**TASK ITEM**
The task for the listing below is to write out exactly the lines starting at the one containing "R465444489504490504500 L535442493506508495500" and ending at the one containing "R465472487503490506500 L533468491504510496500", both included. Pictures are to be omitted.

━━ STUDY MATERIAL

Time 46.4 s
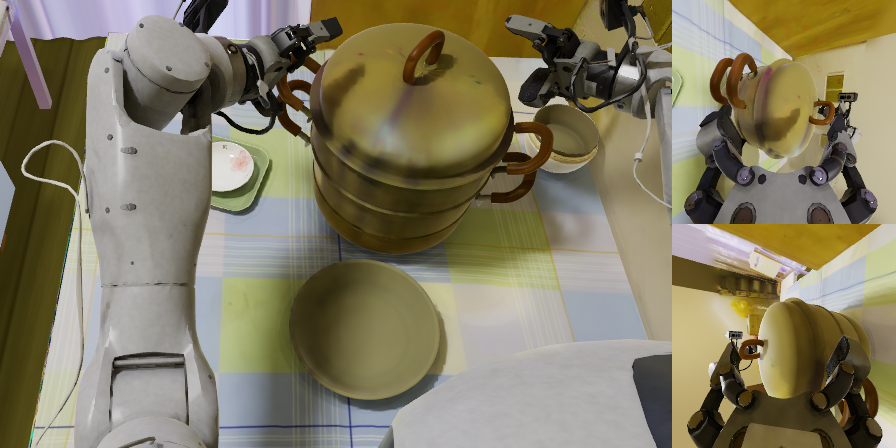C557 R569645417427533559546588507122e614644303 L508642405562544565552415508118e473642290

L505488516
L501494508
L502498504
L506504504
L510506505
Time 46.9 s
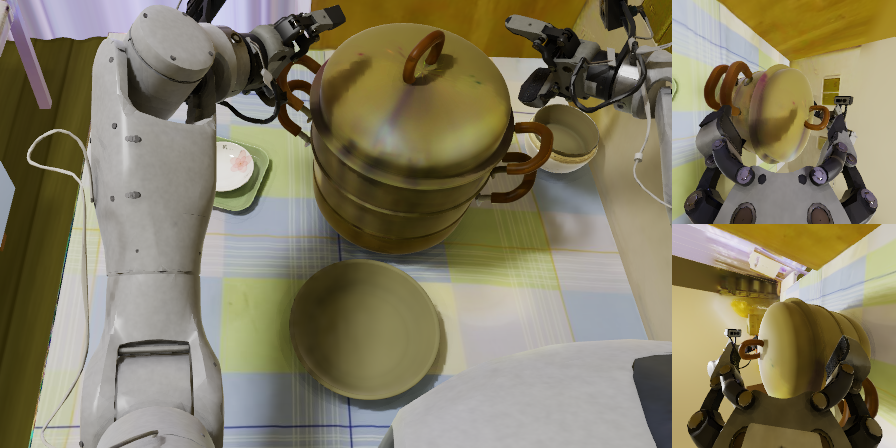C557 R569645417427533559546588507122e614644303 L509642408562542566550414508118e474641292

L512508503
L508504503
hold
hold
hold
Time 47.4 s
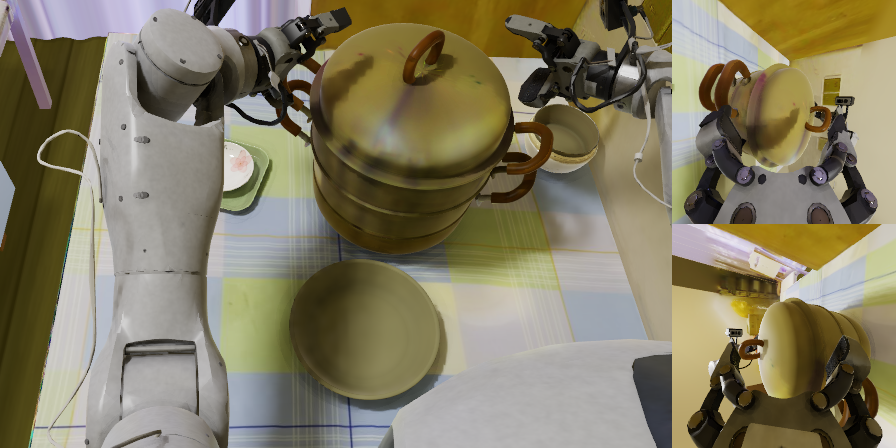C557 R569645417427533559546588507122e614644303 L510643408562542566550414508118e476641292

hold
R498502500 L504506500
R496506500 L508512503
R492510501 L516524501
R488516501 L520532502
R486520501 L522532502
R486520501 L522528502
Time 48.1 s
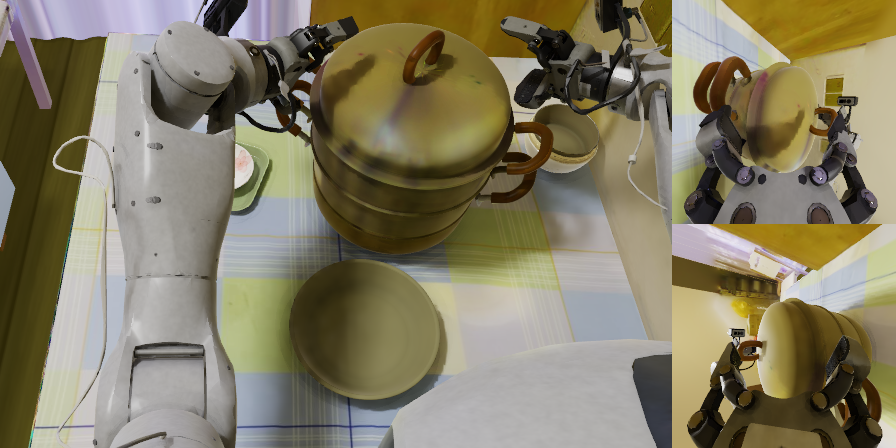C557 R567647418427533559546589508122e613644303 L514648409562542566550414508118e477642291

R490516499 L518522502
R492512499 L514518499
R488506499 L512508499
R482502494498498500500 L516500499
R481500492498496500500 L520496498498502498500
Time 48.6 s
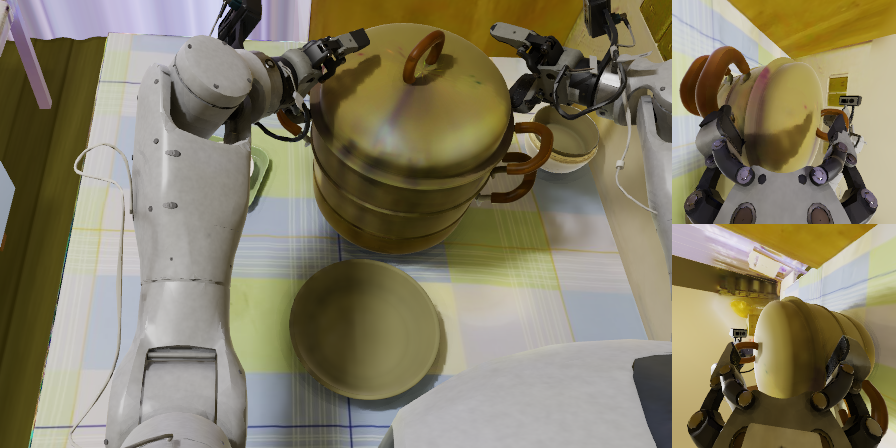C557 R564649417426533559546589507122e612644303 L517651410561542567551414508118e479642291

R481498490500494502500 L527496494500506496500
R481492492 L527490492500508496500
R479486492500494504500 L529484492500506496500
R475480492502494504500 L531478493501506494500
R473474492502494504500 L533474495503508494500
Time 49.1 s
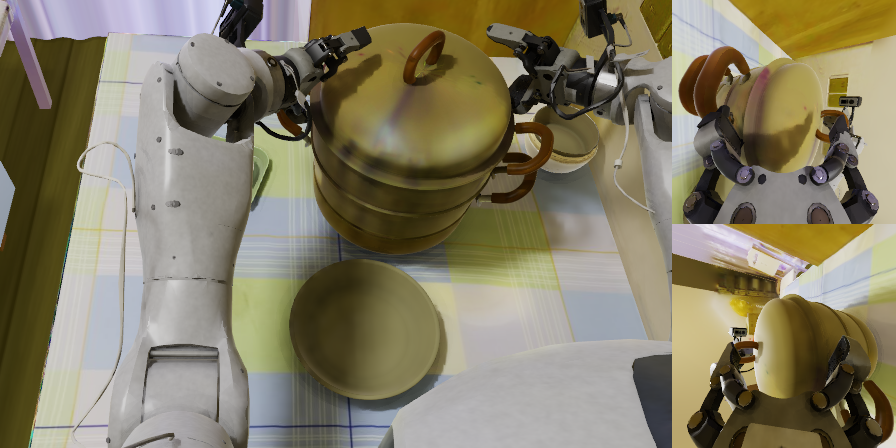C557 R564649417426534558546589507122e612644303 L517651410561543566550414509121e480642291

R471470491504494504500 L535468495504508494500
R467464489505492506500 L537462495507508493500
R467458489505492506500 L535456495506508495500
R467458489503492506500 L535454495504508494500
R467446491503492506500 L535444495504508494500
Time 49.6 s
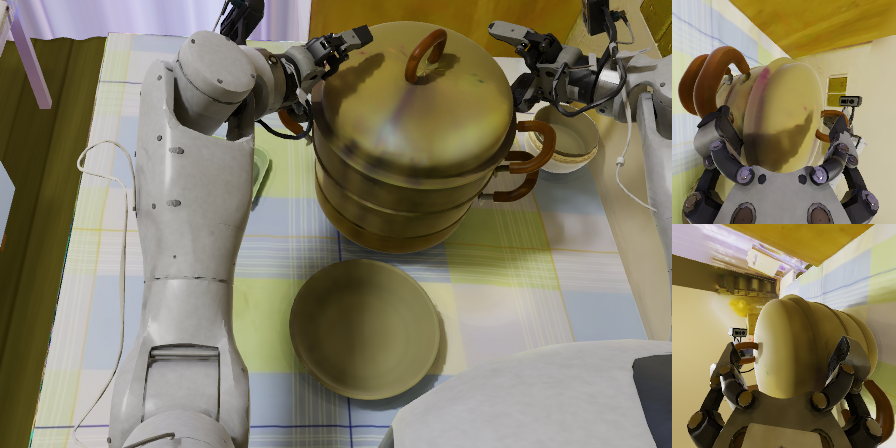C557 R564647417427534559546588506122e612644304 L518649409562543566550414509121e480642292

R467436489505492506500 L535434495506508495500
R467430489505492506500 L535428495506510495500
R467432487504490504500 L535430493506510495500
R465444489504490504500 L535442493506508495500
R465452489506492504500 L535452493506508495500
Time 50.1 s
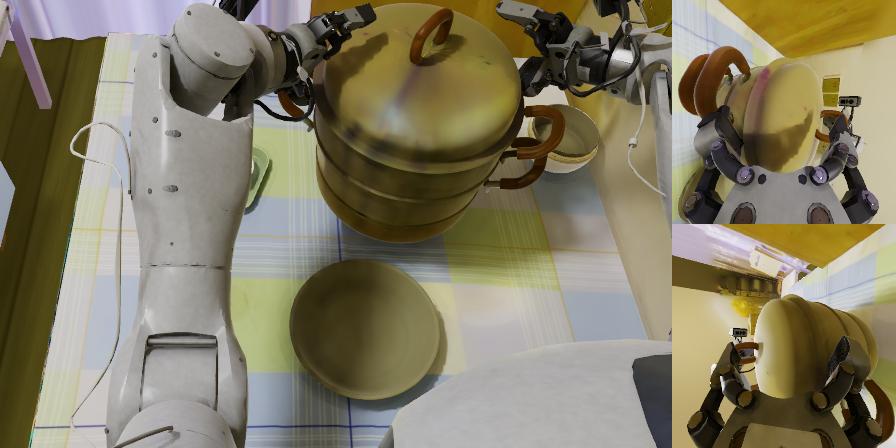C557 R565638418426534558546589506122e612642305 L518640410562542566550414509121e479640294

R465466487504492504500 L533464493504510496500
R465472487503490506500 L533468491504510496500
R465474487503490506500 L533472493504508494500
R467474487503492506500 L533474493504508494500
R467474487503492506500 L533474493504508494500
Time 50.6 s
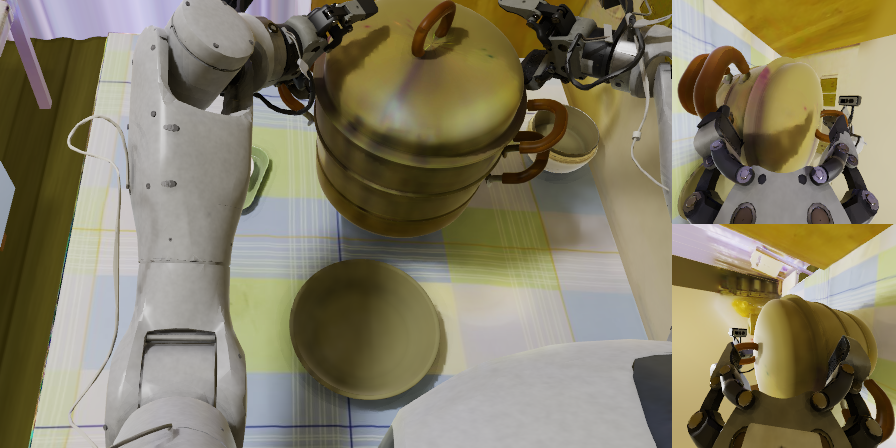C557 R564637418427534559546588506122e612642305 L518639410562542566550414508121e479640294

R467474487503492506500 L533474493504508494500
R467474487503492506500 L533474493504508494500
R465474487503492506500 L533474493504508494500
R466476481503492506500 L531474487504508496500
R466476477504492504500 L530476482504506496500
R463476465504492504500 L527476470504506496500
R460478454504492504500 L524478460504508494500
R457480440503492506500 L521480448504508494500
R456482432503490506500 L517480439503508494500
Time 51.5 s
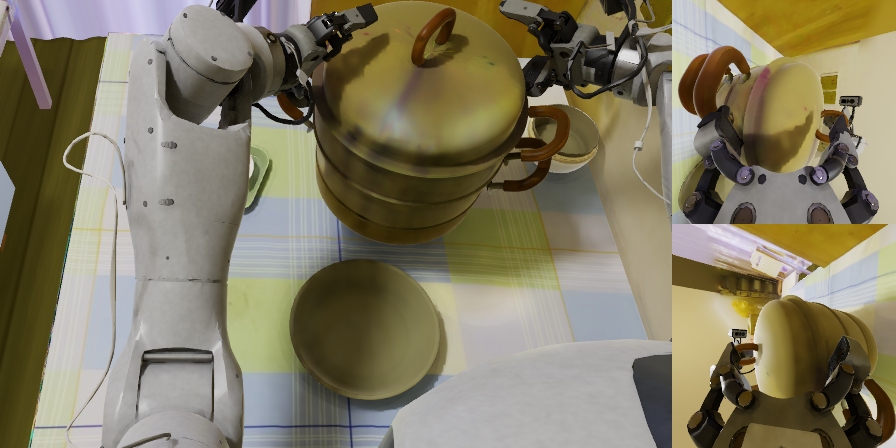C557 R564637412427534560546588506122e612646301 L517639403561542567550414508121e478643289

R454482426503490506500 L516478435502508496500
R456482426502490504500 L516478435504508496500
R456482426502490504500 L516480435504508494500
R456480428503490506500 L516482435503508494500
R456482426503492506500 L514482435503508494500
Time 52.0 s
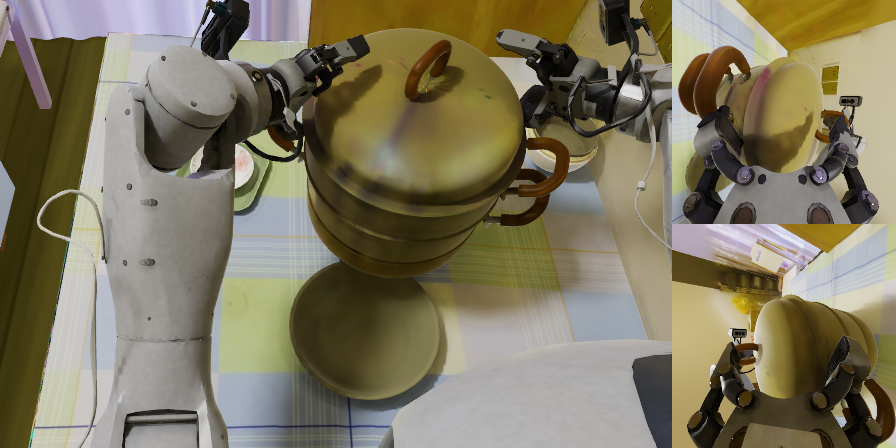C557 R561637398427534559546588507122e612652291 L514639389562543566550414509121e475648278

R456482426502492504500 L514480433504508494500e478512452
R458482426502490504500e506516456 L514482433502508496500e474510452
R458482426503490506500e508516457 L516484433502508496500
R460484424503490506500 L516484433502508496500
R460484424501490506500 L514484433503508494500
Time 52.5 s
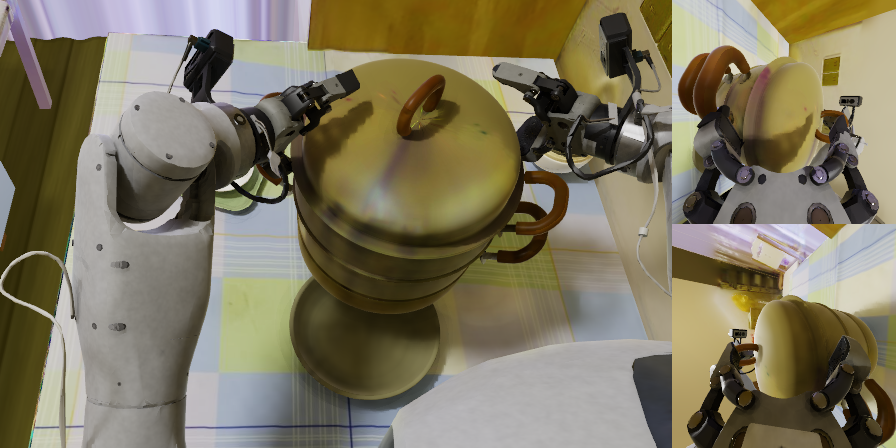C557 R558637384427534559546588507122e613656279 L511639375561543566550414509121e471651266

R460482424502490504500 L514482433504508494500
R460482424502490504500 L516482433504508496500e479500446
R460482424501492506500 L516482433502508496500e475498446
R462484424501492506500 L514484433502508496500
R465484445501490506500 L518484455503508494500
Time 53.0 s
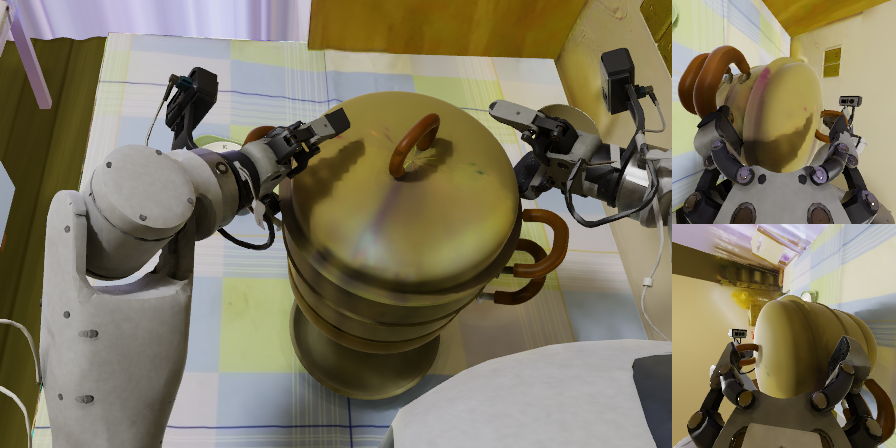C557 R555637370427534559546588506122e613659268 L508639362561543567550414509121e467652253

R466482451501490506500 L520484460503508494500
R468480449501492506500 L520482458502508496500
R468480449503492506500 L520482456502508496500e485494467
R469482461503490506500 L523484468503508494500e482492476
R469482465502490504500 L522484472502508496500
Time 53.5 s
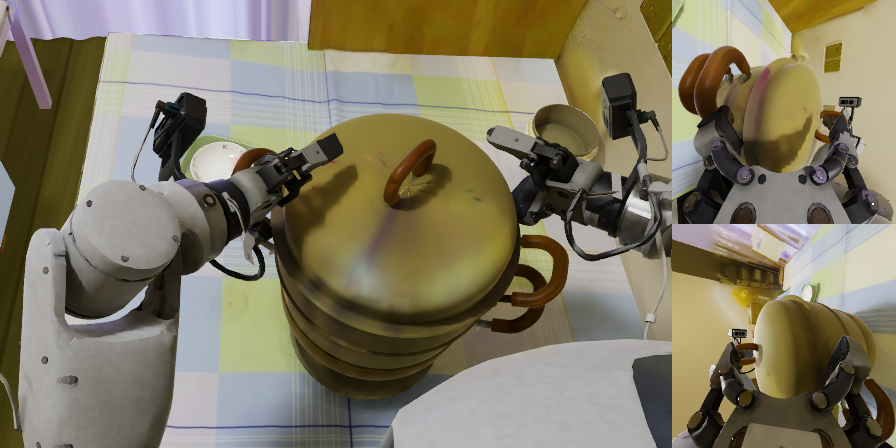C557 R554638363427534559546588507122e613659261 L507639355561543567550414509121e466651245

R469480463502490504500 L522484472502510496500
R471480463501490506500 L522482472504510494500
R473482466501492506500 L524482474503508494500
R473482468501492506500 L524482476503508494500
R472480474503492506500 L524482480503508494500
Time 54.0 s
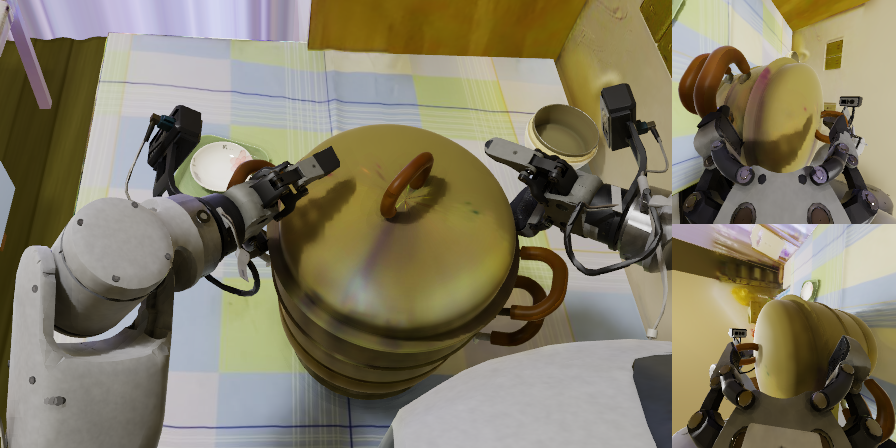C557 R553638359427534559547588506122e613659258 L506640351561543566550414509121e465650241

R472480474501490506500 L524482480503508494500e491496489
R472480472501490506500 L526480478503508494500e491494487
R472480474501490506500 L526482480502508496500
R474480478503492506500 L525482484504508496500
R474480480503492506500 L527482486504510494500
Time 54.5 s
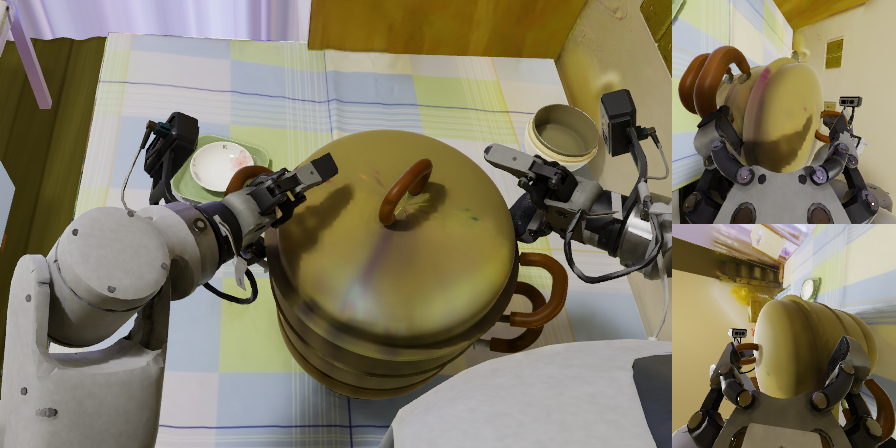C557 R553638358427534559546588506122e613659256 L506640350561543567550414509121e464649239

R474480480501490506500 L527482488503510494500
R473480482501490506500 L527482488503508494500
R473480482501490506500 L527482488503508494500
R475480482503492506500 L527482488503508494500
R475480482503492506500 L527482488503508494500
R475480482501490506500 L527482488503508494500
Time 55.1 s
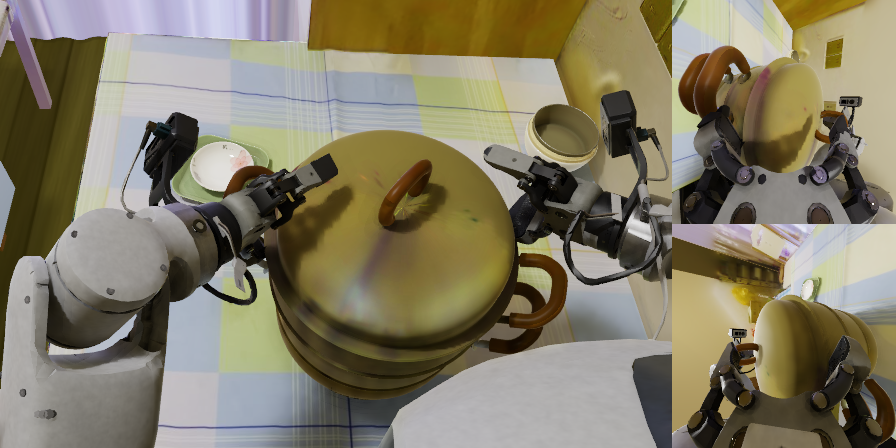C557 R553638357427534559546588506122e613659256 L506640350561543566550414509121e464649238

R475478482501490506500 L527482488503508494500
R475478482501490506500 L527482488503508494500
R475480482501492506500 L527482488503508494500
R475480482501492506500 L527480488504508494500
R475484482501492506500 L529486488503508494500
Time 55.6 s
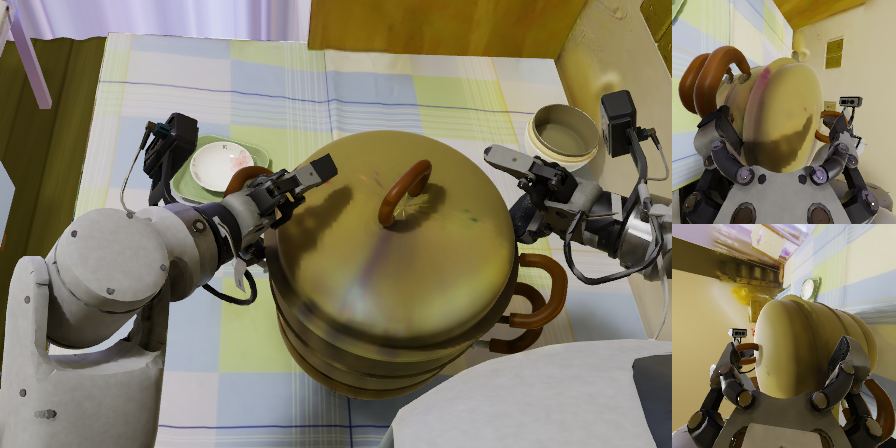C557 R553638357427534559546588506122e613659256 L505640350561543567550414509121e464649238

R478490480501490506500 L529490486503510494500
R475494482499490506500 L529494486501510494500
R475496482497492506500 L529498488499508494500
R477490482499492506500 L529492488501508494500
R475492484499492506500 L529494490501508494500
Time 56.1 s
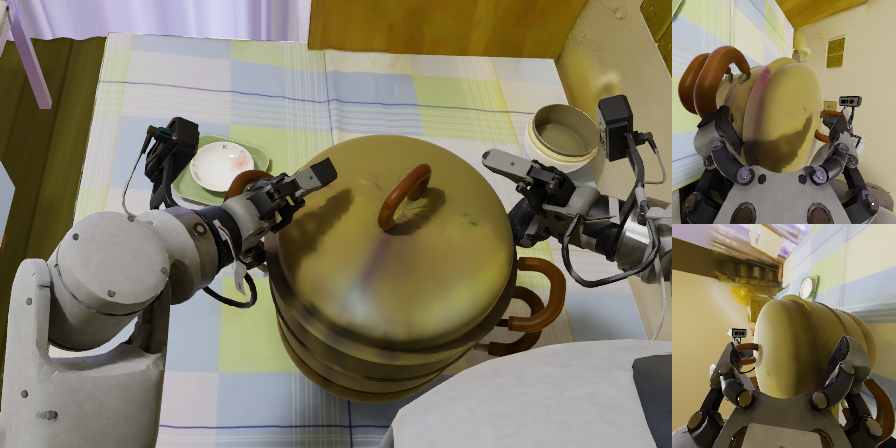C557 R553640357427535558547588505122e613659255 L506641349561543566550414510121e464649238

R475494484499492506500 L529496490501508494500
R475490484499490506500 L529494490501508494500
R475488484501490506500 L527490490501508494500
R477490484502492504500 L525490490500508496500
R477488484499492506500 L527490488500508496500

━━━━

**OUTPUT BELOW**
R465444489504490504500 L535442493506508495500
R465452489506492504500 L535452493506508495500
Time 50.1 s
C557 R565638418426534558546589506122e612642305 L518640410562542566550414509121e479640294

R465466487504492504500 L533464493504510496500
R465472487503490506500 L533468491504510496500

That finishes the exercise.